I
La maison de l’escargot
La maison de l’escargot
La magie du mot est l’un des grands dons de notre finitude. Je me rappelle encore avec quelle émotion le vieillard que j’étais à l’âge de 9 ans, de retour du camp, reçut au jour solennel de son anniversaire un recueil de contes roumains. En cet après-midi d’été 1945, dans le silence de la pièce, seul dans l’univers, je découvrais la langue fascinante, magnétique, miraculeuse, d’un conteur de génie. Après les années de malheur et de persécution, j’abordais l’irréalité, plus puissante que la réalité même, de l’exploration d’un ailleurs et de nous-mêmes ; c’est ainsi que je connus l’errance dans le rêve et les agressions du doute, les interrogations sur le sens de l’existence et la vulnérabilité humaine. Ma renaissance dans la langue roumaine m’a fait vivre, depuis l’adolescence jusqu’à la vieillesse américaine d’aujourd’hui, les grands moments de confusion et de fascination, d’incertitude et de vitalité, d’inspiration et d’inquiétude d’une trajectoire existentielle au demeurant chaotique.
Après le camp de Transnistrie, la précarité quotidienne sous la dictature d’Antonescu était d’autant plus lourde qu’il me manquait une bibliothèque familiale – nombre de mes concitoyens n’ayant pas subi mes avatars pouvaient y trouver une redoute contre l’esprit primaire de l’Utopie devenue tyrannie. C’est alors que commença pour moi la maladie et la thérapie de la littérature.
Dans la grande aventure des pages, je trouvai bientôt des parentés plus significatives que celles du registre d’état civil, des interlocuteurs plus vifs que ceux qui m’entouraient et un refuge privilégié contre le chaos diurne et nocturne du calendrier.
Ma génération a dû supporter, à l’est de l’Europe, les rigueurs de la censure et d’une propagande dogmatique tout aussi omniprésente.
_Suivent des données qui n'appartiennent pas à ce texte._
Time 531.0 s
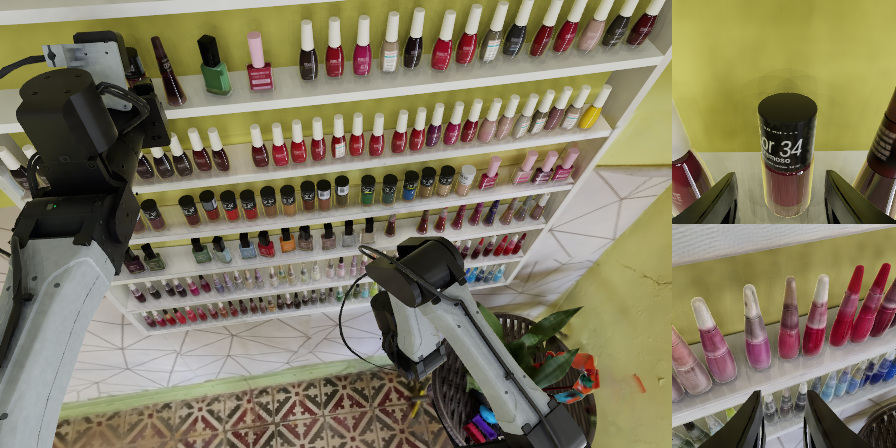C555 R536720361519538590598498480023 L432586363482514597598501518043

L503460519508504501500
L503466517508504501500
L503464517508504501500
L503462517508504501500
Nous cherchions le salut par la lecture. La quête frénétique de livres inaccessibles revêtait les formes les plus exotiques et les plus dangereuses.
Dans mon adolescence vécue sous le stalinisme, je lisais tout ce qui me tombait sous la main. Non seulement les abondantes productions du « réalisme socialiste » ou l’Anti-Dühring d’Engels, mais aussi les chefs-d’œuvre inoubliables des littératures classiques russe et française, la poésie d’Eminescu1 et la prose de Caragiale2. Ont suivi, quand j’étais étudiant à Bucarest, Proust, Thomas Mann et Lautréamont, puis, pendant la période de relative libéralisation, m’ont accompagné Kafka et Joyce, Faulkner et Boulgakov, Babel et Sabato, Dos Pasos et Camus, Kawabata, Svevo et Bruno Schulz. Par des voies guère légales, me sont parvenus aussi les livres de Koestler, Soljenitsyne, Chestov, Nadejda Mandelstam et Raymond Aron.
On ne peut mettre en doute le caractère formateur de la lecture. Nous ne sommes pas seulement le produit d’une famille ou d’un milieu social, d’une religion ou d’une ethnie, d’une blessure ou d’un rejet, nous sommes finalement aussi le produit de nos lectures. Les livres constituent un « jeu second3 » essentiel de la biographie, et la bibliographie une généalogie livresque plus importante, souvent, que celle qui est inscrite dans les archives de l’hérédité.